Joined: Sun Jul 23, 2017 1:06 am
Posts: 93
Here is a bug fix in the group-M instructions related to NXT.


Attachments:
File comment: bug fix
toyf.txt [67.28 KiB]
Downloaded 341 times
Tue May 29, 2018 12:40 am
Profile

Joined: Sun Jul 23, 2017 1:06 am
Posts: 93
I have an upgrade on the TOYF.

I now have interrupts, but somewhat crude. They only occur at places where there is no state to save and restore, so they are fast going in and out. They have a variable amount of interrupt latency though, which may be a lot, so they are only useful for non-critical timed IRQs --- I primarily provided them to support a UART --- this can be done in the background without cluttering up the main-program.

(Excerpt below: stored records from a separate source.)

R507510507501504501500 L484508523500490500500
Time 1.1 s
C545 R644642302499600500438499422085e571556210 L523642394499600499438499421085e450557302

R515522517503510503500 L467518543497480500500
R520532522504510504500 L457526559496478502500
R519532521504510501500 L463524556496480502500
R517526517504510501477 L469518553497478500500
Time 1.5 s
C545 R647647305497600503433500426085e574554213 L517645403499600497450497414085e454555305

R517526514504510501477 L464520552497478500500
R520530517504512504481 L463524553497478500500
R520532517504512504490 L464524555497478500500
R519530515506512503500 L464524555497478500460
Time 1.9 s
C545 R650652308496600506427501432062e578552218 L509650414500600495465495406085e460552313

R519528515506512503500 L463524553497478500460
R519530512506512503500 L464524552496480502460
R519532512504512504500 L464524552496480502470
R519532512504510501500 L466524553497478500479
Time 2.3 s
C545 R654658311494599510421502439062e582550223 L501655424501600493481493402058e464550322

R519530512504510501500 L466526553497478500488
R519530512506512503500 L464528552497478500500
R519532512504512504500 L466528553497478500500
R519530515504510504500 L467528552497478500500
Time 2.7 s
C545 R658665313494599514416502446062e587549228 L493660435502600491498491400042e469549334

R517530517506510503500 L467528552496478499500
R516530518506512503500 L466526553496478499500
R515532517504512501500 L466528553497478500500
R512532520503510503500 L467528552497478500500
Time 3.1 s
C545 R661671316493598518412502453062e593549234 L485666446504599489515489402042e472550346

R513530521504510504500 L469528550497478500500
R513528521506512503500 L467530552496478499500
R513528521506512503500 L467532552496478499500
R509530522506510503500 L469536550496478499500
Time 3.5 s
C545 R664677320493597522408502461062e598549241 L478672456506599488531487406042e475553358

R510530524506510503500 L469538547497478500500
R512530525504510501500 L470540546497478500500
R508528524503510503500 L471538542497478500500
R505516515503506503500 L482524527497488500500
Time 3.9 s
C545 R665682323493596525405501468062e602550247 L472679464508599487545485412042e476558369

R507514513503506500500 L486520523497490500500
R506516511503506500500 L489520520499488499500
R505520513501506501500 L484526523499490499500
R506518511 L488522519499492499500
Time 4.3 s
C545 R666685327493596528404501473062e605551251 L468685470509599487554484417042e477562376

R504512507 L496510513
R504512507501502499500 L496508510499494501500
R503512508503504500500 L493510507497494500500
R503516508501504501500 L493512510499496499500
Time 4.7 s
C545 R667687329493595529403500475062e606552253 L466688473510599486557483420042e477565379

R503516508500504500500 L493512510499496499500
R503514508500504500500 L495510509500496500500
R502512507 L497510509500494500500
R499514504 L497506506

I boosted the speed of some common primitives, such as the logic operators (of flags on the data-stack). Of course, micro-controllers will mostly use the 1-bit variables for logic, which aren't affected by my upgrade. Still though, flags on the data-stack are common in all programs, so the upgrade should help.
I boosted the speed of FETCH too. It would seem like such a simple primitive as FETCH couldn't be improved, but I did find a way to shave off one clock-cycle.
For the most part, boosting the speed is all about finding ways to do things in parallel that had previously been done in sequence.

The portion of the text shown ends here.